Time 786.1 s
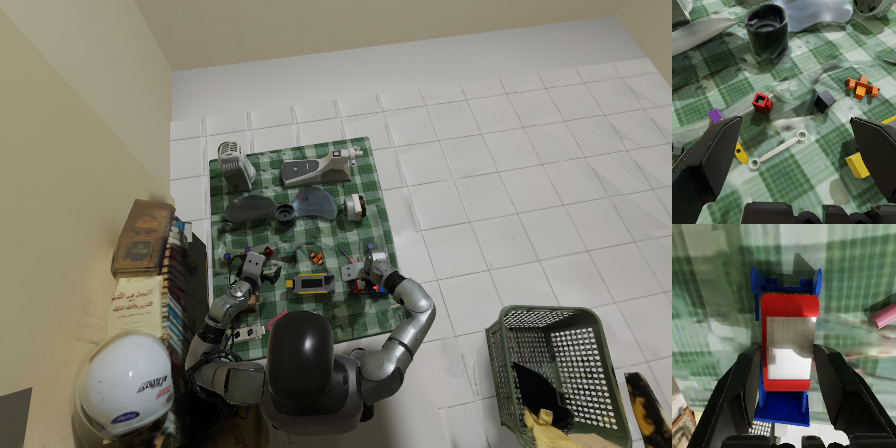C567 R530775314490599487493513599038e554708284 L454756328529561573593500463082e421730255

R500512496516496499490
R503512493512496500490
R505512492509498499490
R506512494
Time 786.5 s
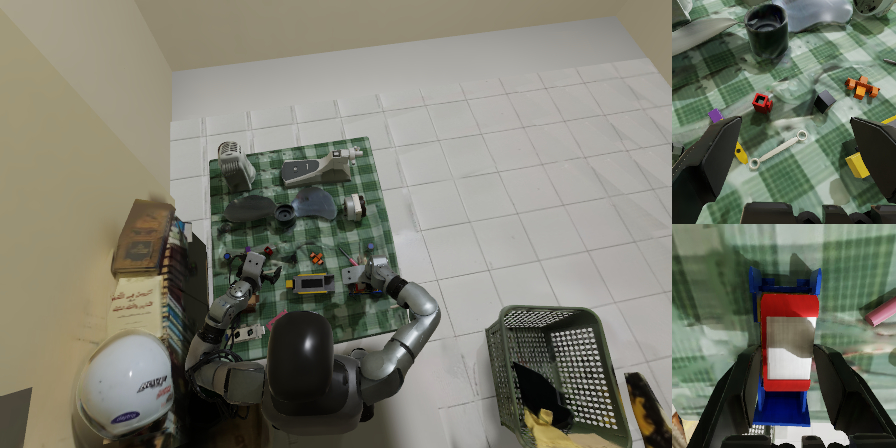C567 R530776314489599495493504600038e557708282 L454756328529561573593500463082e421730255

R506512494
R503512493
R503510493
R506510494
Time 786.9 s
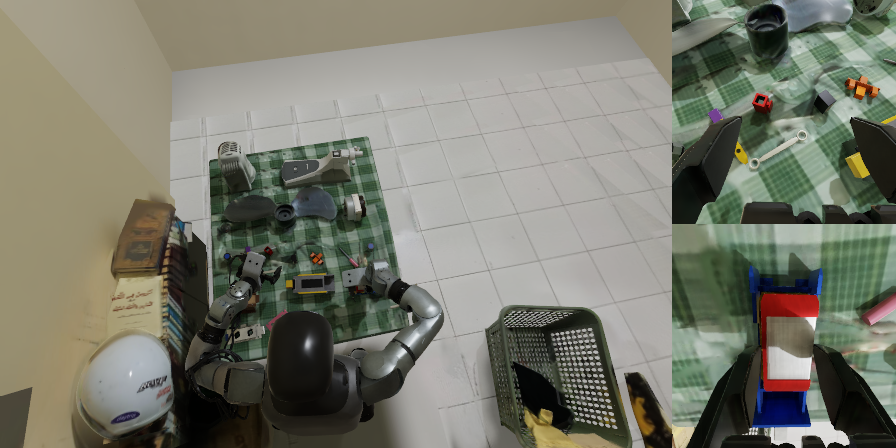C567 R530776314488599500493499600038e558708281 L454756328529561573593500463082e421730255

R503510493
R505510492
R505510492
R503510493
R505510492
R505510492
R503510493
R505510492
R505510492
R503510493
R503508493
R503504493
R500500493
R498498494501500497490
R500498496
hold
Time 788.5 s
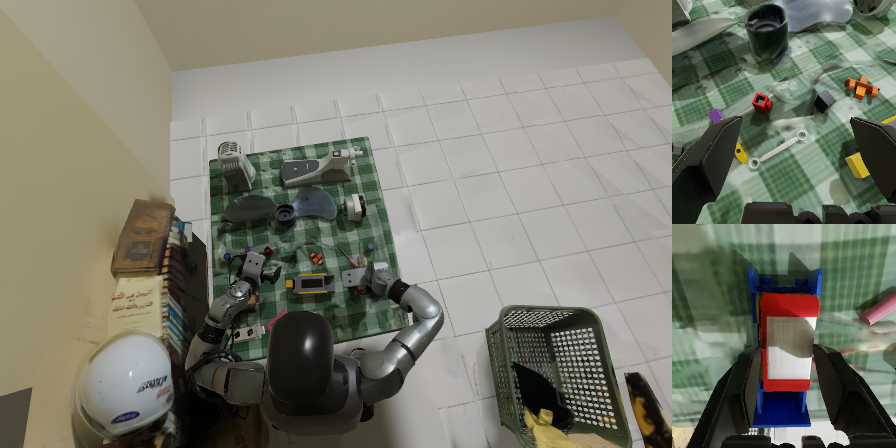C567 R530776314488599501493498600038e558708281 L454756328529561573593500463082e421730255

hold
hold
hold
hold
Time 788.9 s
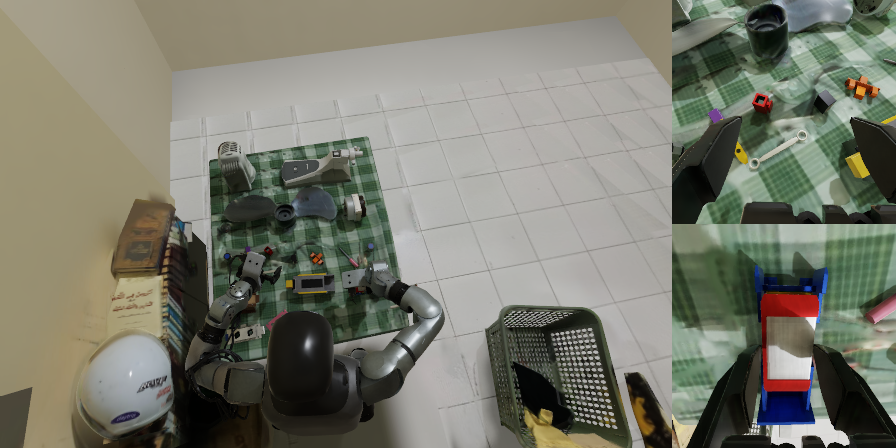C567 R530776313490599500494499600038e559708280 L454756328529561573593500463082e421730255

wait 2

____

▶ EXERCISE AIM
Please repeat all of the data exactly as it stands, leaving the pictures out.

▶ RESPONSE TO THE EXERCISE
Time 786.1 s
C567 R530775314490599487493513599038e554708284 L454756328529561573593500463082e421730255

R500512496516496499490
R503512493512496500490
R505512492509498499490
R506512494
Time 786.5 s
C567 R530776314489599495493504600038e557708282 L454756328529561573593500463082e421730255

R506512494
R503512493
R503510493
R506510494
Time 786.9 s
C567 R530776314488599500493499600038e558708281 L454756328529561573593500463082e421730255

R503510493
R505510492
R505510492
R503510493
R505510492
R505510492
R503510493
R505510492
R505510492
R503510493
R503508493
R503504493
R500500493
R498498494501500497490
R500498496
hold
Time 788.5 s
C567 R530776314488599501493498600038e558708281 L454756328529561573593500463082e421730255

hold
hold
hold
hold
Time 788.9 s
C567 R530776313490599500494499600038e559708280 L454756328529561573593500463082e421730255

wait 2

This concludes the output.